To get a worthwhile answer (or any at all), you need to say more about what you are doling. What is R&R? (presumably not "Rest & Relaxation") What code have you used so far? What output did you get? The Statalist FAQs explain more.
For a simple multiple linear regression model, the variance explained by a particular predictor is the decrease in the error variance when the predictor is added to the model.
This,however, is an ambiguous definition, as the variance explained depends on the other variables in the model at the time. For -tivreg-, you have to calculate error variance from the residual sum of squares and residual degrees of freedom. Both are returned by -xtivreg- :
e(rss) residual sum of squares
e(df r) residual degrees of freedom
Tell your reviewer to join 21st century data analysis. More seriously, Paul's suggestion seems the best that can be made. Anything you do is pretty meaningless without uncorrelated covariates. If you are using random effects there is the extra complication of the error variance having two components.
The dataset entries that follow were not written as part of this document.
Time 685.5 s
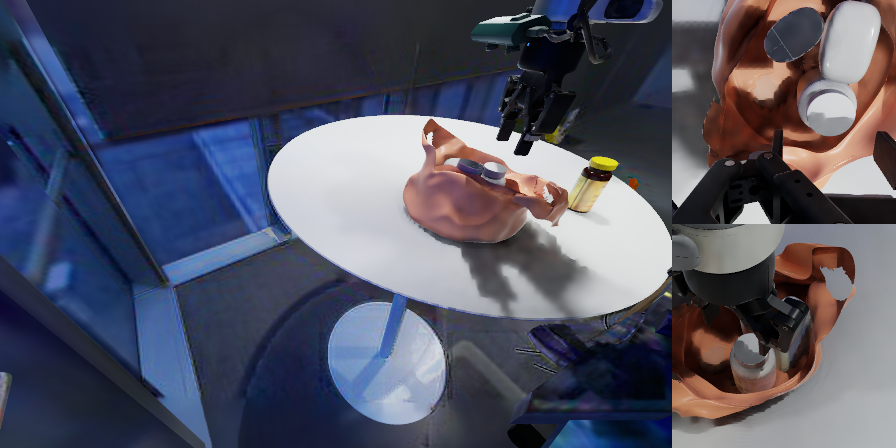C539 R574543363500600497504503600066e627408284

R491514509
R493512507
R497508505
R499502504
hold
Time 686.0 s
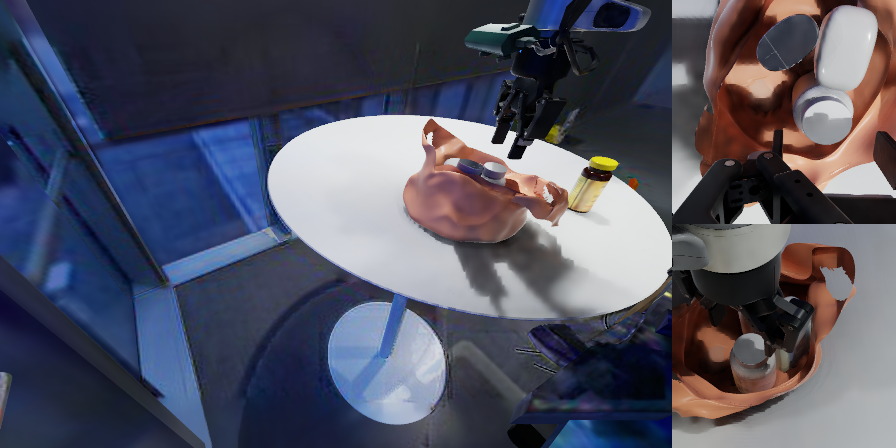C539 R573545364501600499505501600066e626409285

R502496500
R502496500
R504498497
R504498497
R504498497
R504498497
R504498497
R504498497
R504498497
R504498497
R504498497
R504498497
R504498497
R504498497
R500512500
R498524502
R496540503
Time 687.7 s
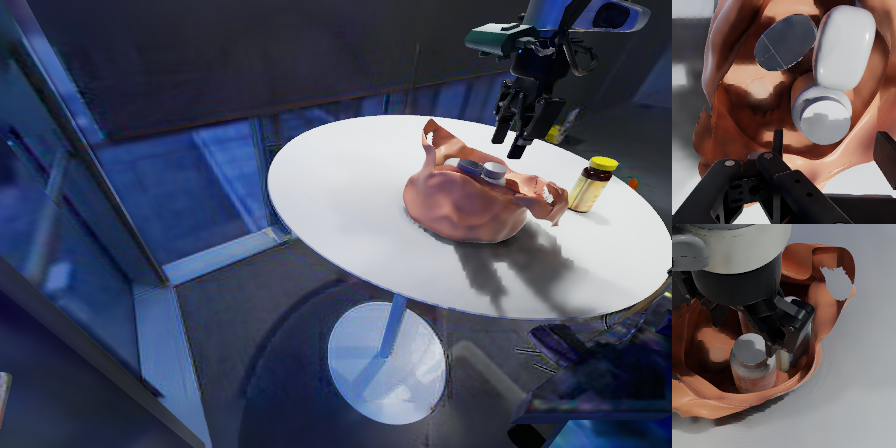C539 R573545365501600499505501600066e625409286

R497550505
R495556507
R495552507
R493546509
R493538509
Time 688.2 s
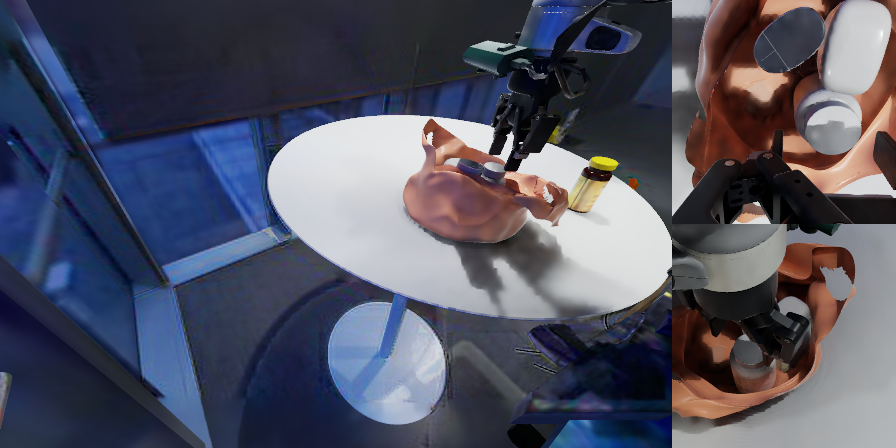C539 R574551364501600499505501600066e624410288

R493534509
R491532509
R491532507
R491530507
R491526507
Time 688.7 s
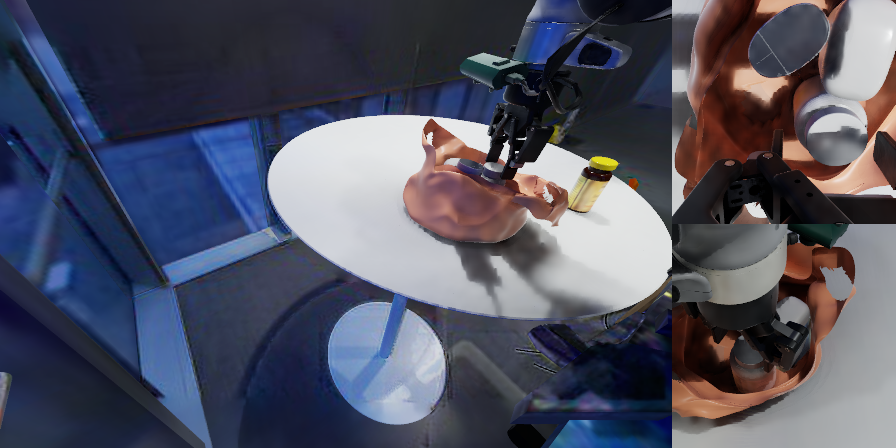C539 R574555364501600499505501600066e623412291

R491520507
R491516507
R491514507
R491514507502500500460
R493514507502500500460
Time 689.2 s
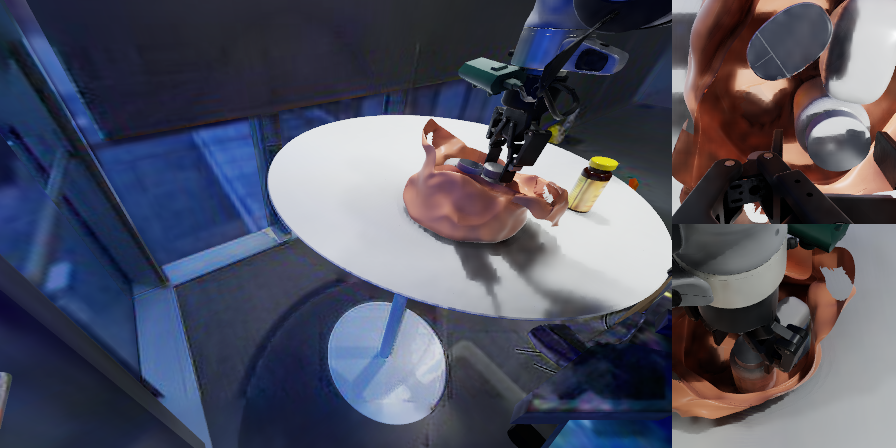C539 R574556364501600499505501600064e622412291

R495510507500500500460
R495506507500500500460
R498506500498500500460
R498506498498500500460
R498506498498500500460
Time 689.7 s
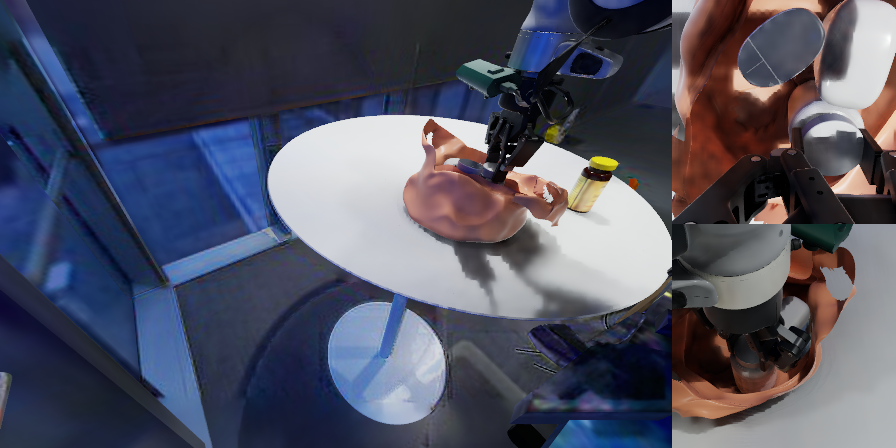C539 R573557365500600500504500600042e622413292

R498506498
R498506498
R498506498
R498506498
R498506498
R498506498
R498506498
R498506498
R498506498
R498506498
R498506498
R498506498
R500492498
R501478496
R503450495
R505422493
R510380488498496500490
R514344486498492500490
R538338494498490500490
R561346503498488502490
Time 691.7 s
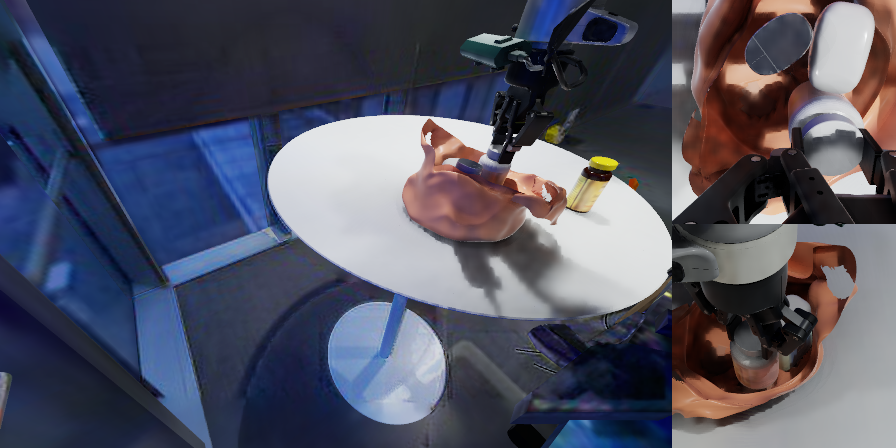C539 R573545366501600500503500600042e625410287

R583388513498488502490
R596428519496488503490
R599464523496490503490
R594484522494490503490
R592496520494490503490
I am trying to do something similar, after estimating a Bond-Blundell dynamic panel model (xtdpdsys), in which I have my dependent variable regressed over a set of individual characteristics and some macroeconomic variables which vary over time, for example the Euro/US$ exchange rate, and sometimes between groups of individuals (e.g.: gdp growth in the country of residence).
What i would like to measure, among other things, is the relative importance of individual and macro factors, decomposing explained variance, in order to try to assess whether my dependent variable is affected more by the business cycle or by individual aspects.
The technique that comes closest to determining relative importance of regressors in xtpdsys is most likely Luo and Azen's (2013) technique using dominance analysis in linear mixed models. There is an implementation of their method available for domin (SSC) with the wrapper program mixdom (included with domin upon ssc install-ing).
- joe
Luo, W., & Azen, R. (2013). Determining predictor importance in hierarchical linear models using dominance analysis. Journal of Educational and Behavioral Statistics, 38(1), 3-31.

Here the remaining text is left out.